Additionally Learn: Prime 7 Pc Use Brokers
Agent Loop Steps
After loading the computer_use software, a typical agent loop follows these steps:
- Ship a request to the mannequin: Embody the person’s purpose and a screenshot of the present browser state within the API name
- Obtain mannequin response: The mannequin returns a response containing textual content and/or a number of FunctionCall entries.
- Execute the actions: The consumer code parses every perform name and performs the motion within the browser.
- Seize and ship suggestions: After executing, the consumer takes a brand new screenshot and notes the present URL. It wraps these in a FunctionResponse and sends them again to the mannequin as the following person message. This tells the mannequin the results of its motion so it could actually plan the following step.
This course of runs robotically in a loop. When the mannequin stops producing new perform calls, it indicators that the duty is full. At that time, it returns any closing textual content output, comparable to a abstract of what it completed. Usually, the agent will undergo a number of cycles earlier than both finishing the purpose or reaching the set flip restrict.
Extra Supported Actions
Gemini’s Pc Use software has dozens of built-in UI actions. The essential set consists of actions which might be typical for web-based purposes, together with:
- open_web_browser: Initializes the browser earlier than the agent loop begins (sometimes dealt with by the consumer).
- click_at: Clicks on a selected (x, y) coordinate on the web page.
- type_text_at: Clicks at some extent and kinds a given string, optionally urgent Enter.
- navigate: Opens a brand new URL within the browser.
- go_back / go_forward: Strikes backward or ahead within the browser historical past.
- hover_at: Strikes the mouse to a selected level to set off hover results.
- scroll_document / scroll_at: Scrolls your entire web page or a selected part.
- key_combination: Simulates urgent keyboard shortcuts.
- wait_5_seconds: Pauses execution, helpful for ready on animations or web page masses.

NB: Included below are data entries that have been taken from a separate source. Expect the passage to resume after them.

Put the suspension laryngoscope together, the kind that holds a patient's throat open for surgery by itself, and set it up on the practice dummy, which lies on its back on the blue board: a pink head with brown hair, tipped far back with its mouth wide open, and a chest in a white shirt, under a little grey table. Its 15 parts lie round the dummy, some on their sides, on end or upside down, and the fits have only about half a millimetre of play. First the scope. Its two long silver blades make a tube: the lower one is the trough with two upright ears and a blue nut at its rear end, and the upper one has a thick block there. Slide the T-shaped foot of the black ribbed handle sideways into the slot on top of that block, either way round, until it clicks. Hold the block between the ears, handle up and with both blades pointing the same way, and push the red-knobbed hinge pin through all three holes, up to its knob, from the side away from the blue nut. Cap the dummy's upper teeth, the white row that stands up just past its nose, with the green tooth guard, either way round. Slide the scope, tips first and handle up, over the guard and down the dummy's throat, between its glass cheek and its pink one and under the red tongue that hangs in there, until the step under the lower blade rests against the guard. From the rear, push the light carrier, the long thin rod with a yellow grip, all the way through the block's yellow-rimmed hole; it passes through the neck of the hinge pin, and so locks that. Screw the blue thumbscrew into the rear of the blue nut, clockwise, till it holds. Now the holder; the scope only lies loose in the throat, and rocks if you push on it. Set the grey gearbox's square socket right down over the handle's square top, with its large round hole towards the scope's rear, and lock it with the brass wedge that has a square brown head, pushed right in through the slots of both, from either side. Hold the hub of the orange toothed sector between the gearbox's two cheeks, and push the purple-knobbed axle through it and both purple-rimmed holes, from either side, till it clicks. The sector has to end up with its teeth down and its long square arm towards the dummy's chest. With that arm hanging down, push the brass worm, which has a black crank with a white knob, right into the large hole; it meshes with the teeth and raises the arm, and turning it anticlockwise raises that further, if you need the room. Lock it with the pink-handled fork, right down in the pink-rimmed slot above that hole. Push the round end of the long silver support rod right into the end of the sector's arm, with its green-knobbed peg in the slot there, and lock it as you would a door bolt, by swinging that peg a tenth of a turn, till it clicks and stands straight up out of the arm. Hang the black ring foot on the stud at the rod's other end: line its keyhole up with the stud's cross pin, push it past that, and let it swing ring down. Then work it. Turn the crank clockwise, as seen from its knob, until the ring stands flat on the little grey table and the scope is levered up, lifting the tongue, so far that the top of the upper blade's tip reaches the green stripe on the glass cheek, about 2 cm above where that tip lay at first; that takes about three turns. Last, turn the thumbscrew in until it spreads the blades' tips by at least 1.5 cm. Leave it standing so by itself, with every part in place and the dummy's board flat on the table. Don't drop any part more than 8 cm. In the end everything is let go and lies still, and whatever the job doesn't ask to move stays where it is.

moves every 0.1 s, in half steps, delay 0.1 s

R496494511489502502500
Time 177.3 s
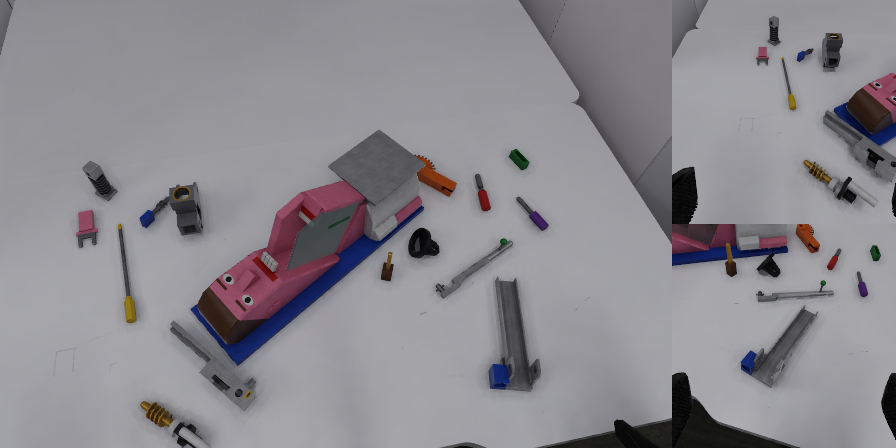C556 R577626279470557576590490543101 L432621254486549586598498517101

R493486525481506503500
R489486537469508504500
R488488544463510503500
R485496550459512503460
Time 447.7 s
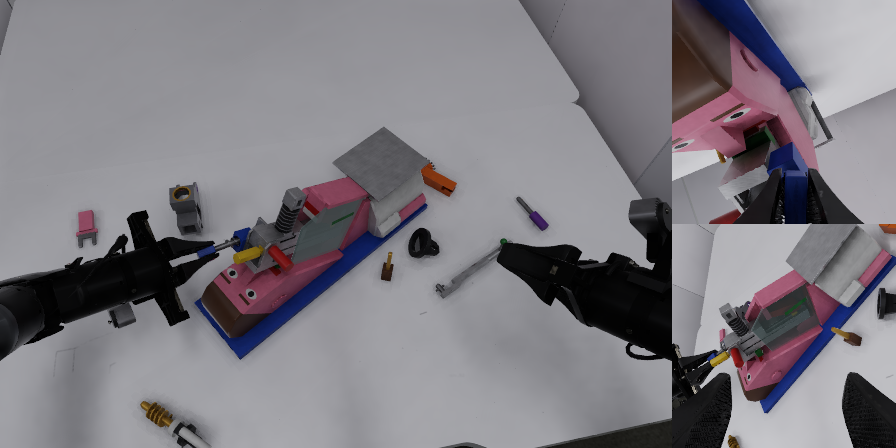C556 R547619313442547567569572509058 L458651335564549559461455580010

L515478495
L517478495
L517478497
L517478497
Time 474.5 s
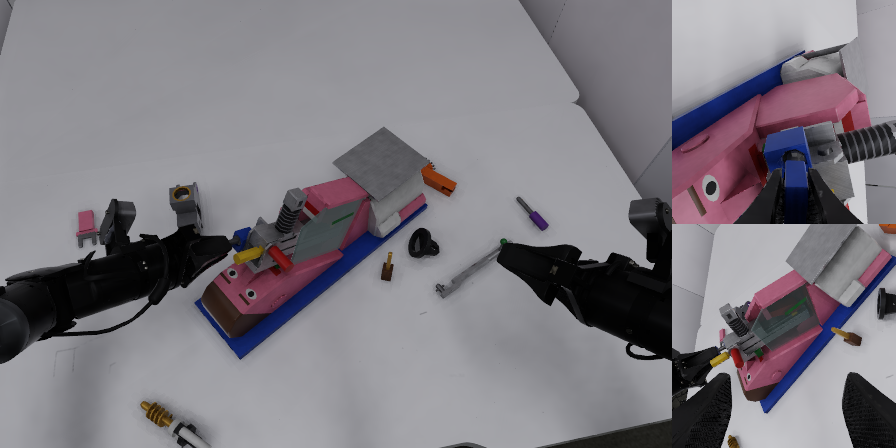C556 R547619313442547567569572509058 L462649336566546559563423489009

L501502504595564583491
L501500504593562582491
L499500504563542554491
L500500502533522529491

- drag_and_drop: Clicks and drags a component to a different location on the web page.
Google’s documentation mentions that the pattern implementation consists of the three commonest actions: open_web_browser, click_at, and type_text_at. You possibly can prolong this by including another actions you want or excluding ones that aren’t related to your workflow.
Efficiency and Benchmarks
Gemini 2.5 Pc Use performs strongly in UI management duties. In Google’s exams, it achieved over 70% accuracy with round 225 ms latency, outperforming different fashions in internet and cell benchmarks comparable to shopping websites and finishing app workflows.

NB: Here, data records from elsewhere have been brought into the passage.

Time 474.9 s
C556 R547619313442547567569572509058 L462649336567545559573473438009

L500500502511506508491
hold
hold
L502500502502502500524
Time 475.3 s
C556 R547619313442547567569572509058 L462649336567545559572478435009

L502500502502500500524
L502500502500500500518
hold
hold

In observe, the agent can reliably deal with duties like filling kinds and retrieving knowledge. Impartial benchmarks rank it as probably the most correct and quickest public AI mannequin for easy browser automation. Its sturdy efficiency comes from Gemini 2.5 Professional’s visible reasoning and an optimized API pipeline. Because it’s nonetheless in preview, you must monitor its actions, occasional errors might happen.

Additionally Learn:
Conclusion
The Gemini 2.5 Pc Use is a major improvement in AI-Supported Automation, permitting brokers to successfully and effectively work together with actual interfaces. With it, builders can automate duties like internet shopping, knowledge entry, or knowledge extraction with nice accuracy and pace.
In its publicly accessible state, we are able to provide builders a solution to safely experiment with the capabilities of Gemini 2.5 Pc Use, adapting it into their very own workflows. General, it represents a versatile framework via which to construct next-generation sensible assistants or highly effective automation workflows for a wide range of makes use of and domains.
Login to proceed studying and luxuriate in expert-curated content material.